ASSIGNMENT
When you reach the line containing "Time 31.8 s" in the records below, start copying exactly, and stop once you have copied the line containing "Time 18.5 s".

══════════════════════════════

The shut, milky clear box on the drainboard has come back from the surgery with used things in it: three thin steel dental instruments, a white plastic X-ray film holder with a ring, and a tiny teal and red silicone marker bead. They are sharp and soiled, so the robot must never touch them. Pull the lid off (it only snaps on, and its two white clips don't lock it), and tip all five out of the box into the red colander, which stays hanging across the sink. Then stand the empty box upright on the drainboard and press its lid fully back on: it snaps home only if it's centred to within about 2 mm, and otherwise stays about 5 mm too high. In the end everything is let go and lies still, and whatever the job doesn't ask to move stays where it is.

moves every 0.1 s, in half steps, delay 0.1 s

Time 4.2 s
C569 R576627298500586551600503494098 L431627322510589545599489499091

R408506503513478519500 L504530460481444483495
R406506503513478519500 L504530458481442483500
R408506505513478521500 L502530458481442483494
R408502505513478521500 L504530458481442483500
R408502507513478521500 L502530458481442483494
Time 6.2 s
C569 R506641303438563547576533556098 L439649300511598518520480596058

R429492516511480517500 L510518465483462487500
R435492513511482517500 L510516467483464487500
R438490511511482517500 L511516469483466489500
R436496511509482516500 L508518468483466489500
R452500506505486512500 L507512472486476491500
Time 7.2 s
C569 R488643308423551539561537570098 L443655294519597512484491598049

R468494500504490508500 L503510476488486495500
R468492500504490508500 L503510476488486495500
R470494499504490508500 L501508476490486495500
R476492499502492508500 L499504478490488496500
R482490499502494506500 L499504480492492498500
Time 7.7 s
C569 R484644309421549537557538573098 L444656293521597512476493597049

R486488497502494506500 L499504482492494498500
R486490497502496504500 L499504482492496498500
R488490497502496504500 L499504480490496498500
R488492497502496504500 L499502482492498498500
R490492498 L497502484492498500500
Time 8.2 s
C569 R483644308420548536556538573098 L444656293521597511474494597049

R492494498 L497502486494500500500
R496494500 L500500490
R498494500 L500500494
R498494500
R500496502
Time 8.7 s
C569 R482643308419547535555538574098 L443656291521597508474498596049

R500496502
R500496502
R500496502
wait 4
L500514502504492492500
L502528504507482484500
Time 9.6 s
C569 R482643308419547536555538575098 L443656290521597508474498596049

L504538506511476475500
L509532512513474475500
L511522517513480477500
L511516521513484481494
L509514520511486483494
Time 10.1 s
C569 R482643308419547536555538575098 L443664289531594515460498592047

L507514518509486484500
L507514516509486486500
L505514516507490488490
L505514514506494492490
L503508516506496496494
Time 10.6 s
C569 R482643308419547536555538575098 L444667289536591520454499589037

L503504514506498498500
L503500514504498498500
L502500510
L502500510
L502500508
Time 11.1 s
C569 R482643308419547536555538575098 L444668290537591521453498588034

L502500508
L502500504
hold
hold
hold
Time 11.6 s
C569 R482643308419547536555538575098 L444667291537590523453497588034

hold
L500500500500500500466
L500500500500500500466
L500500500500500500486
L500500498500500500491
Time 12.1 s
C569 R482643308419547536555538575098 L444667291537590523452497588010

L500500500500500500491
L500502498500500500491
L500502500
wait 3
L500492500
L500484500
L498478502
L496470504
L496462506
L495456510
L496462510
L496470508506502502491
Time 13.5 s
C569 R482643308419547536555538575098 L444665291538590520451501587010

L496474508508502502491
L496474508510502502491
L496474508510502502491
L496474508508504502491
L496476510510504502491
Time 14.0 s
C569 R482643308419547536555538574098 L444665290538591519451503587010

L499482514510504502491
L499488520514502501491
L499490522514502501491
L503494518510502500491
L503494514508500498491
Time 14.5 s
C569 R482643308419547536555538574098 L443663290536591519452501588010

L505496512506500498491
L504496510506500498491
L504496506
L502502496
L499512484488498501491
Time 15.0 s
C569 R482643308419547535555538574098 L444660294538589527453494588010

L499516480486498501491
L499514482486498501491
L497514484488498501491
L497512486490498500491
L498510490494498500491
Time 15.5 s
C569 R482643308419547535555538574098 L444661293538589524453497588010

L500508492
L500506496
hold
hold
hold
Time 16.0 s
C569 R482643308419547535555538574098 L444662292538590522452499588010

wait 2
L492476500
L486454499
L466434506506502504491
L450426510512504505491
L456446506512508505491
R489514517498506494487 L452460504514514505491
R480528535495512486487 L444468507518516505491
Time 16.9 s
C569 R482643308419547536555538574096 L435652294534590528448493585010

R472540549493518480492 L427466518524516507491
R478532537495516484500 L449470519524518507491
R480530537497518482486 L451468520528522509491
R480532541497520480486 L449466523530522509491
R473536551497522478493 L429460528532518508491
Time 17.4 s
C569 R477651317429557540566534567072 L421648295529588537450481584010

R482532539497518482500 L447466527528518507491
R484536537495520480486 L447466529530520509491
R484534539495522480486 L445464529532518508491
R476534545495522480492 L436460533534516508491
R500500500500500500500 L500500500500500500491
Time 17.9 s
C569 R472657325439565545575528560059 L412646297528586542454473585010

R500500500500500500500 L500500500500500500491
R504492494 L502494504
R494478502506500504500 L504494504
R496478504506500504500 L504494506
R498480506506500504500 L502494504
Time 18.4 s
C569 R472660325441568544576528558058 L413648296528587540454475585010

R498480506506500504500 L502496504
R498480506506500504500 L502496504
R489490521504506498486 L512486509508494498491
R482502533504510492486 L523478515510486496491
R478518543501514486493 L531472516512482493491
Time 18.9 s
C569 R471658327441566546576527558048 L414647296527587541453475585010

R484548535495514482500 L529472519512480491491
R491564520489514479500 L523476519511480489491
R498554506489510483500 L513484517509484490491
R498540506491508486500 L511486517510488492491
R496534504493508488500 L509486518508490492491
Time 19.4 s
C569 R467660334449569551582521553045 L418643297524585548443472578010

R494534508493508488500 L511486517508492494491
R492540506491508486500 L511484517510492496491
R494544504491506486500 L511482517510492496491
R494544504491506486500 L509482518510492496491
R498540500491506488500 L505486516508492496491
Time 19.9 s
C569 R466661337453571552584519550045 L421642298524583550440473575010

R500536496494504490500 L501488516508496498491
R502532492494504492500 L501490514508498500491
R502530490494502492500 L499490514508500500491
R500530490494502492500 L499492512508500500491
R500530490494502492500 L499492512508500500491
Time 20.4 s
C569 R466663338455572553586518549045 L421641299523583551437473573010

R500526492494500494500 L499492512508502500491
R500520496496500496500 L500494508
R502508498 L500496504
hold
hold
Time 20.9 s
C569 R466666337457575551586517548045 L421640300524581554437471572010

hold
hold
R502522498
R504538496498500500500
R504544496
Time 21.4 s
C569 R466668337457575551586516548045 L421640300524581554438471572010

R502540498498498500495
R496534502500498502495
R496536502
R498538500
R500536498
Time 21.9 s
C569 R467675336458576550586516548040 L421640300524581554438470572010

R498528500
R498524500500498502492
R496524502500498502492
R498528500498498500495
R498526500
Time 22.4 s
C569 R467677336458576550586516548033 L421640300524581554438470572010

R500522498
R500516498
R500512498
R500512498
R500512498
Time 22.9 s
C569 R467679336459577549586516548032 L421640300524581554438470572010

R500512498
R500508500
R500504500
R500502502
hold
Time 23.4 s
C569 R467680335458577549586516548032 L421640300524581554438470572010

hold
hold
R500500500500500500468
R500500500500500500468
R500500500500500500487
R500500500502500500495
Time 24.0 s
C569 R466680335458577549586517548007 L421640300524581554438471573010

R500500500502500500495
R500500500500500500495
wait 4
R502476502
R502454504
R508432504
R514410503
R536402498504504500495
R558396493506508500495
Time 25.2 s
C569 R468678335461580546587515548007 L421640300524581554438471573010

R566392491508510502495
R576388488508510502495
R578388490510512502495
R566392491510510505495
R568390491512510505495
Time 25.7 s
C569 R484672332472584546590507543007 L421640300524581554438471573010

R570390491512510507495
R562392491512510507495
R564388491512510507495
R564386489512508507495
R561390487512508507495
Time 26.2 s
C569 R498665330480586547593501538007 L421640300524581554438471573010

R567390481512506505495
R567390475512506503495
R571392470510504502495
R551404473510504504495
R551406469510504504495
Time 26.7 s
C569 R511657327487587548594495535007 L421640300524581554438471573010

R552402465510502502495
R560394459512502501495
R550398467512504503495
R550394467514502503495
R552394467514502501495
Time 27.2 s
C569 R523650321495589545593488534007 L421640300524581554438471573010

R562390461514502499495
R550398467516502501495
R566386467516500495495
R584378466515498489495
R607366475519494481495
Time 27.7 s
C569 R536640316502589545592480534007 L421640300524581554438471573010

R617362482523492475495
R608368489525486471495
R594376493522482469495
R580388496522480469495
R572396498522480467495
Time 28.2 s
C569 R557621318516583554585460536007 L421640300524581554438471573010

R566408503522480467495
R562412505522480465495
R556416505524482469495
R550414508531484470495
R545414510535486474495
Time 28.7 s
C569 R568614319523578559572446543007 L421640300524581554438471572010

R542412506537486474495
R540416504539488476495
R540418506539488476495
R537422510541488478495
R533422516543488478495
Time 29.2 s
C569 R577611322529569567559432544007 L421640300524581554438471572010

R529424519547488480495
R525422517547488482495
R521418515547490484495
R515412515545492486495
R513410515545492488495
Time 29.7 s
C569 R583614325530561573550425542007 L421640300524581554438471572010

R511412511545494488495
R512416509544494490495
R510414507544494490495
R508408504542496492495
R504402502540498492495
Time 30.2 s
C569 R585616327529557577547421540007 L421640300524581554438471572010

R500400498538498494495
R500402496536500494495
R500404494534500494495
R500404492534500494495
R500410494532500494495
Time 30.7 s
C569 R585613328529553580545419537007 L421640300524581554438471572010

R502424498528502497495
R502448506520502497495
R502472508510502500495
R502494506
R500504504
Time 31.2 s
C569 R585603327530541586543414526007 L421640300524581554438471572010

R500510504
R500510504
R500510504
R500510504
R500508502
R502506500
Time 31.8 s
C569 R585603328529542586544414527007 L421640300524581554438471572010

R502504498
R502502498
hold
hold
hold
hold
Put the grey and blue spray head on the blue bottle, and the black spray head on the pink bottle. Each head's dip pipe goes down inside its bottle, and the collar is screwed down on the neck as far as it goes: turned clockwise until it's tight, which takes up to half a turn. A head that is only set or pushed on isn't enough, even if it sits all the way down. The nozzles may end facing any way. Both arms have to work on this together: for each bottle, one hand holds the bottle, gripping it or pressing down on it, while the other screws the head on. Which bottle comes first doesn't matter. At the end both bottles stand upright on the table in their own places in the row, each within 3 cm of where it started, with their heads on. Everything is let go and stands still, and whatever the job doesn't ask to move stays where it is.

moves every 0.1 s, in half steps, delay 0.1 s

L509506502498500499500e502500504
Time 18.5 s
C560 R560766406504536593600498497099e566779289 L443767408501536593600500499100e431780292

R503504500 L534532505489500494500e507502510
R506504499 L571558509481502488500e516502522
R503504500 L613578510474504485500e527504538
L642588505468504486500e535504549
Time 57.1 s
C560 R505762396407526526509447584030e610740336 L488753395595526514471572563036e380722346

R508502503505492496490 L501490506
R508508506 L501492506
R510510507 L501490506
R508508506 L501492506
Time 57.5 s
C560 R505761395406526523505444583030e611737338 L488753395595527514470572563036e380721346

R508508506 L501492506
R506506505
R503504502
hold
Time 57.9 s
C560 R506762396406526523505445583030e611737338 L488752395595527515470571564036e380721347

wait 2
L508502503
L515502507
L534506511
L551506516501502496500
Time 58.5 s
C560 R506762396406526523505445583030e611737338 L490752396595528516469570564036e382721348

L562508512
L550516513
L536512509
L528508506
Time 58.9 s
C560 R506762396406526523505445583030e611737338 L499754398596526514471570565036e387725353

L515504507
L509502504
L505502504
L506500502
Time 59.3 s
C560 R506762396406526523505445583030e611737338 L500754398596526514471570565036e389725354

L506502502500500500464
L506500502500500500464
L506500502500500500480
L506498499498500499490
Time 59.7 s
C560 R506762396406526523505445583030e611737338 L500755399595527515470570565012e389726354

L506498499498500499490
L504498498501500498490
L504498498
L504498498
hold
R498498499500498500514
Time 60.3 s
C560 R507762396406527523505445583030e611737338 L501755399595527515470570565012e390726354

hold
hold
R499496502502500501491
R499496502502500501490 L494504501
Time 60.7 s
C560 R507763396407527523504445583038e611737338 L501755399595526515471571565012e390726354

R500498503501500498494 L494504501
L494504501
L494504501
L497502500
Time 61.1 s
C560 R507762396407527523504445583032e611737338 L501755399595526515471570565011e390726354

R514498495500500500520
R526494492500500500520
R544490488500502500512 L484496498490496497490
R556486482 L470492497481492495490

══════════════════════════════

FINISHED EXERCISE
Time 31.8 s
C569 R585603328529542586544414527007 L421640300524581554438471572010

R502504498
R502502498
hold
hold
hold
hold
Put the grey and blue spray head on the blue bottle, and the black spray head on the pink bottle. Each head's dip pipe goes down inside its bottle, and the collar is screwed down on the neck as far as it goes: turned clockwise until it's tight, which takes up to half a turn. A head that is only set or pushed on isn't enough, even if it sits all the way down. The nozzles may end facing any way. Both arms have to work on this together: for each bottle, one hand holds the bottle, gripping it or pressing down on it, while the other screws the head on. Which bottle comes first doesn't matter. At the end both bottles stand upright on the table in their own places in the row, each within 3 cm of where it started, with their heads on. Everything is let go and stands still, and whatever the job doesn't ask to move stays where it is.

moves every 0.1 s, in half steps, delay 0.1 s

L509506502498500499500e502500504
Time 18.5 s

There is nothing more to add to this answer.